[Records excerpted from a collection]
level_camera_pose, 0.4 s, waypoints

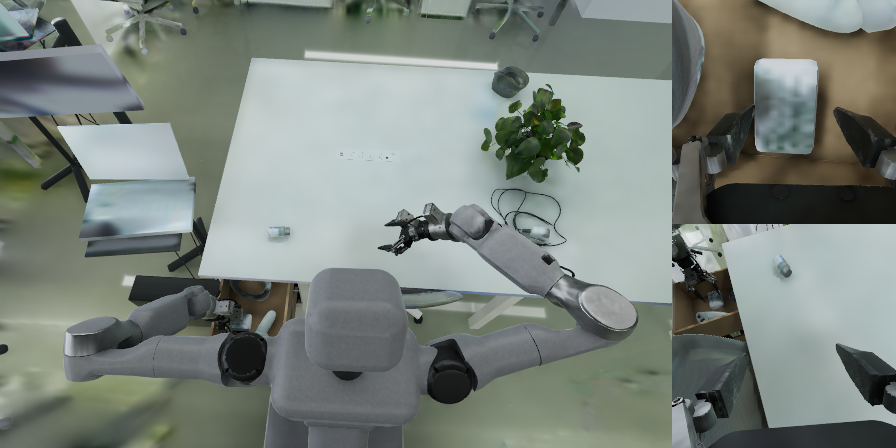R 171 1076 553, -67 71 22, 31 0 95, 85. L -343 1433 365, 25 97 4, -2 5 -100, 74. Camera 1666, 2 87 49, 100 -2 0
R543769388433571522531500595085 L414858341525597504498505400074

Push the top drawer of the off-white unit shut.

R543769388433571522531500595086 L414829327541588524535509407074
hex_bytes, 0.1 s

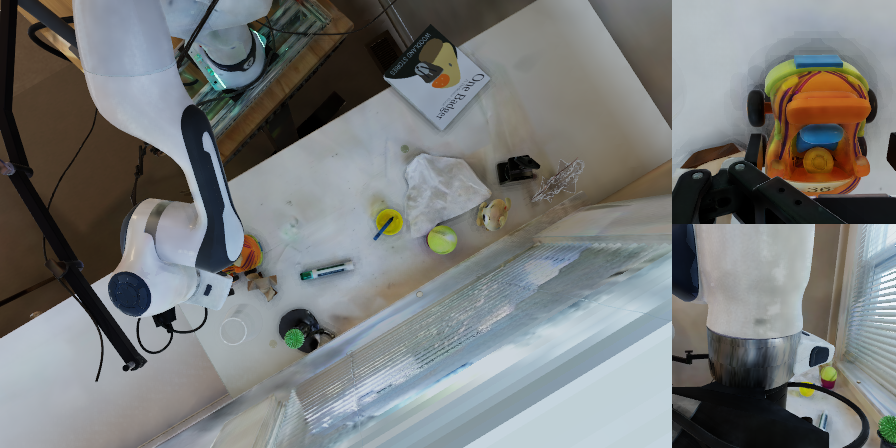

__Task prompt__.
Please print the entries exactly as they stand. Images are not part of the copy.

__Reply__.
level_camera_pose, 0.4 s, waypoints

R 171 1076 553, -67 71 22, 31 0 95, 85. L -343 1433 365, 25 97 4, -2 5 -100, 74. Camera 1666, 2 87 49, 100 -2 0
R543769388433571522531500595085 L414858341525597504498505400074

Push the top drawer of the off-white unit shut.

R543769388433571522531500595086 L414829327541588524535509407074
hex_bytes, 0.1 s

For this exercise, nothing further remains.